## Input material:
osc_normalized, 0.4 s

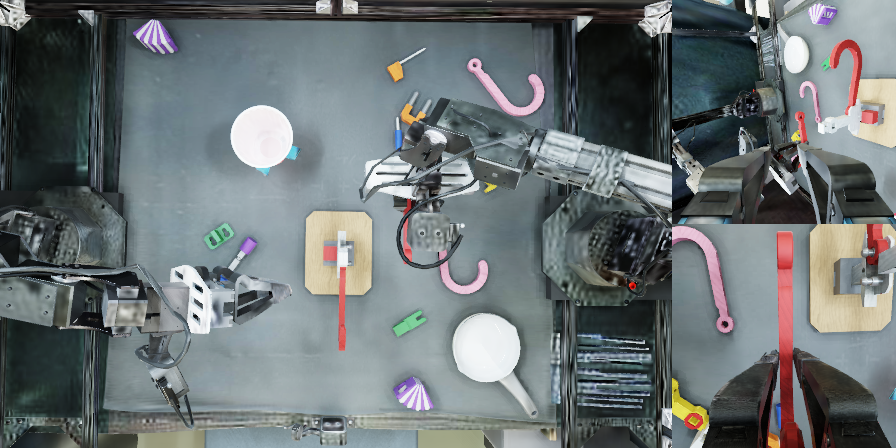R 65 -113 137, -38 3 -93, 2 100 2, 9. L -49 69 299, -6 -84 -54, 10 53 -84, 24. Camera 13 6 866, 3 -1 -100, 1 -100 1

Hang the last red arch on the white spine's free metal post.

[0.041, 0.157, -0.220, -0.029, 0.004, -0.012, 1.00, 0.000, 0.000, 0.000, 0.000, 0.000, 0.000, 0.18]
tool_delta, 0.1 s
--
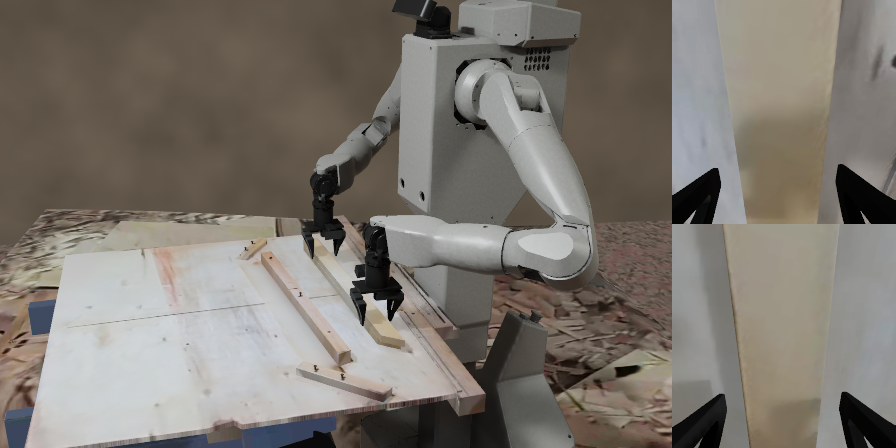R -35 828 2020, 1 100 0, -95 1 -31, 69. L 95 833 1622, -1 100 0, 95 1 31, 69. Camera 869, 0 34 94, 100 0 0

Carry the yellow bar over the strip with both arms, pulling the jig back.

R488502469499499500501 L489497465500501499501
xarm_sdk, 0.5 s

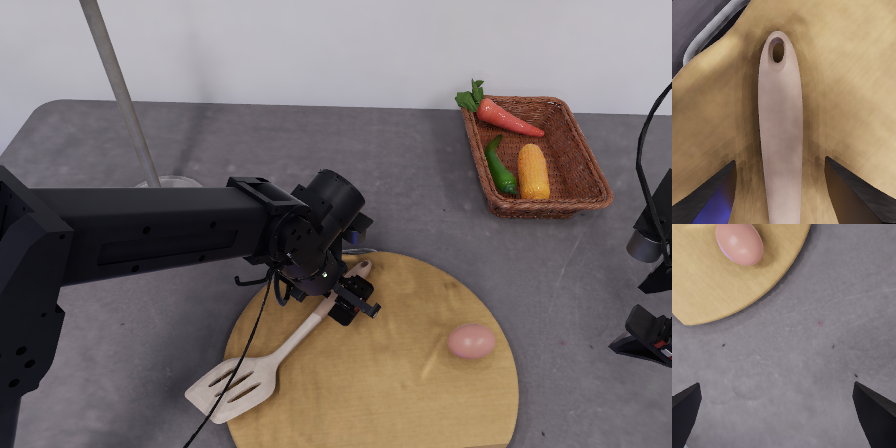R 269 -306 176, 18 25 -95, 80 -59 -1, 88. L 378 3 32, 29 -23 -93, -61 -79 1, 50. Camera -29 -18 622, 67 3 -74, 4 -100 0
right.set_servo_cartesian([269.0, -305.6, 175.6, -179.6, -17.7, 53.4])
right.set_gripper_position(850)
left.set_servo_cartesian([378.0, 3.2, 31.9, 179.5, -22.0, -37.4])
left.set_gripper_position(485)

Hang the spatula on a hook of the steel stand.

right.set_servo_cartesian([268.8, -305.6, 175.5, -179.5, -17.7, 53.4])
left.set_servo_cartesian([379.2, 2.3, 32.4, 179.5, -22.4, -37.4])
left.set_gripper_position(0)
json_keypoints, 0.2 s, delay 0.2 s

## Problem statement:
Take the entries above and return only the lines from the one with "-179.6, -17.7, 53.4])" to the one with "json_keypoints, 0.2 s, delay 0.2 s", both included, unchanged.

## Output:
right.set_servo_cartesian([269.0, -305.6, 175.6, -179.6, -17.7, 53.4])
right.set_gripper_position(850)
left.set_servo_cartesian([378.0, 3.2, 31.9, 179.5, -22.0, -37.4])
left.set_gripper_position(485)

Hang the spatula on a hook of the steel stand.

right.set_servo_cartesian([268.8, -305.6, 175.5, -179.5, -17.7, 53.4])
left.set_servo_cartesian([379.2, 2.3, 32.4, 179.5, -22.4, -37.4])
left.set_gripper_position(0)
json_keypoints, 0.2 s, delay 0.2 s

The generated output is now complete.